Wednesday, April 20, 2011

Three

Woke up today and immediately thought, "so I guess this is really happening". This was the first time the little monkeys jumping around in my brain stopped whining, complaining, and looking for an escape route, and finally just accepted the circumstances I have somehow found myself in. It was also the first time I thought about what I had to do today (take class, shower and cram lunch down within an hour, posture clinic, another class, shower and crap dinner down and nap, and posture clinic till Bikram knows when), rationalized it, and honestly believed "one step at a time, one breath at a time".

Walking into my class this morning, I just thought, "alright, bring it on". And I had a pretty good class. Well, not pretty good for my normal Bikram standards. But pretty good for my TT standards. Basically here at TT, any class that I can actually do all the postures and stay in the room for, is a good class in my book. I was pretty ecstatic about being able to finally give all my postures a shot for so long (oh floor bow how I have missed you!).

Dialogue clinics continued with more reciting Half Moon pose. I decided that I'm going to start writing down  what Bikram says, because this man is absolutely a character. He is like the Jean-Luc Godard of Yoga. Only if he heard me say that, he'd probably say something along the lines of "Fuck you, idiot. That Jean-Luc is the Bikram Choudhury of Cinema!" Here's some random things I've jotted down...
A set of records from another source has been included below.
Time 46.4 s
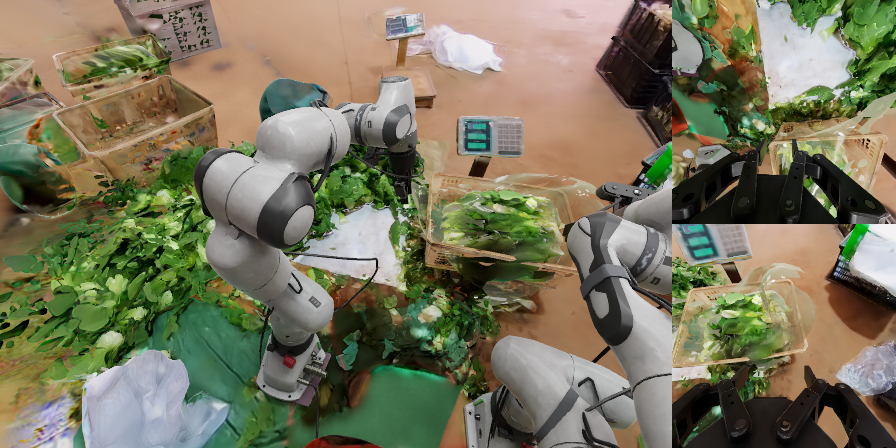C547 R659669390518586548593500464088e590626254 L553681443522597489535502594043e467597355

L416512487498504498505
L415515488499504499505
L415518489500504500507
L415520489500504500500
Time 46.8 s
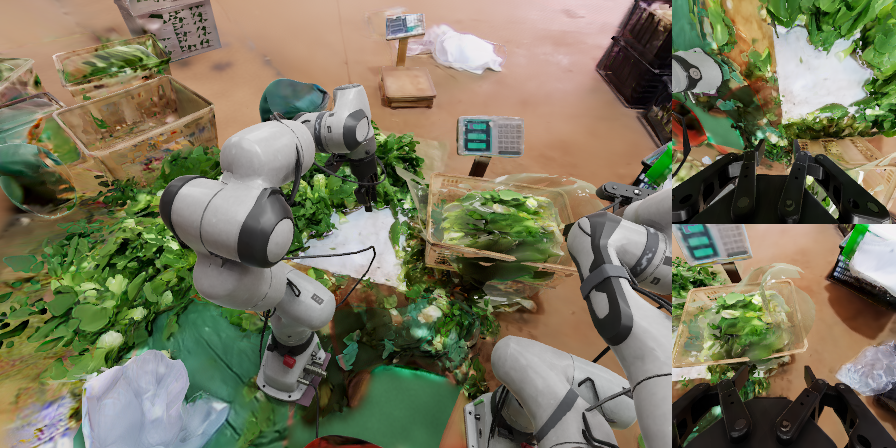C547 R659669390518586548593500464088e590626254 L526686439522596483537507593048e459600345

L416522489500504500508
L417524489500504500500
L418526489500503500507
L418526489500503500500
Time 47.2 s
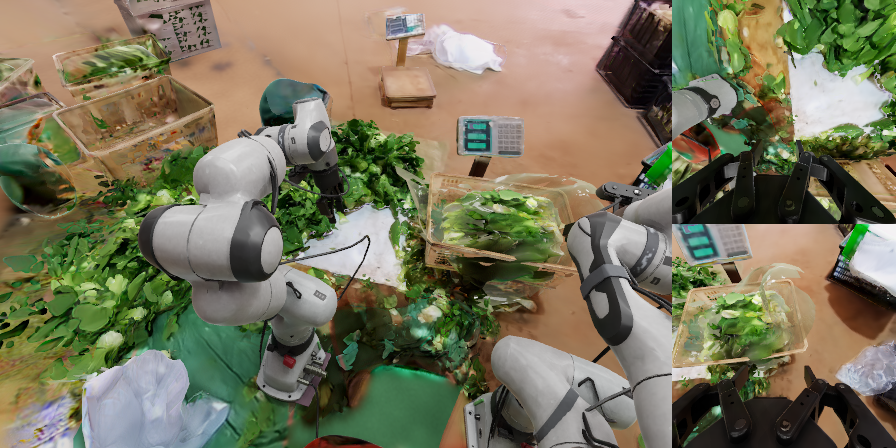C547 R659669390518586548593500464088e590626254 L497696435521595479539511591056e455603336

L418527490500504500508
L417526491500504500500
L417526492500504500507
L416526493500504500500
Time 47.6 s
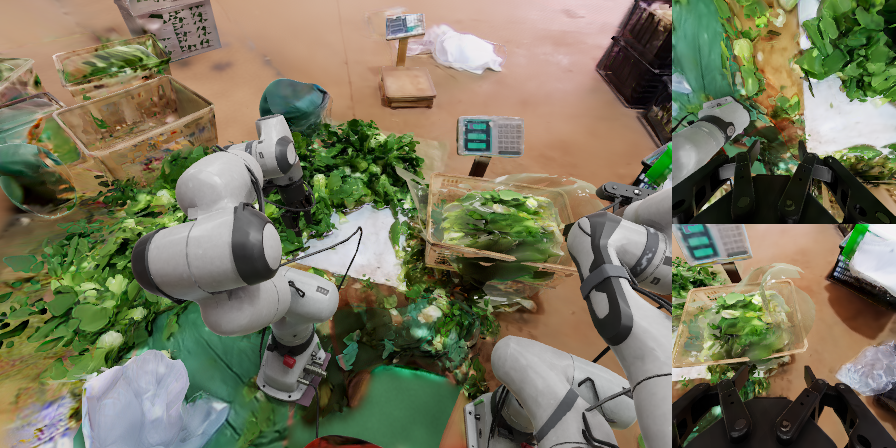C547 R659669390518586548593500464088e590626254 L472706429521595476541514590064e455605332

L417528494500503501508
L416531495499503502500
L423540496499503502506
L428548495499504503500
"Is Pluto really gone?? Somebody tell me..."

"You have to give your energy! What happens when your boyfriend doesn't buy you gifts? You chop the fucking balls off. You have to give more energy!"

Halfway through people reciting Half Moon, he made a girl wait about ten minutes before her turn as he proceeded to show us his collection of expensive watches.... "You give me your money and I buy this watch. I don't give a fuck if you like it or not, you follow?"

What a character.

Second class today was definitely my best one yet. A teacher named Juan taught and I absolutely fell in love with my practice all over again. He was excellent, no bullshit, yet funny at the same time. Everything, the heat, the temperature, and everything about that second class, made it a perfect Bikram class. And I'm so glad, because under any other circumstances, a double today probably would have killed me. Instead, it took me to an even better point of my practice, both mentally and physically.

Time to go to our evening dialogue clinic. Bikram had the projectors set up today, suggesting that after dialogues tonight, we will probably be watching a Bollywood movie. I'm already tired and should have napped but its too late for that now. Fingers crossed, he doesn't keep us up too late. But the days been going so damn well today that I think with my luck, we'll probably be up till at least 2 in the morning. No, no negative thoughts. One moment at a time. And all I need to do now is post this blog and get my sore little butt downstairs. And that, I'm pretty sure I can do.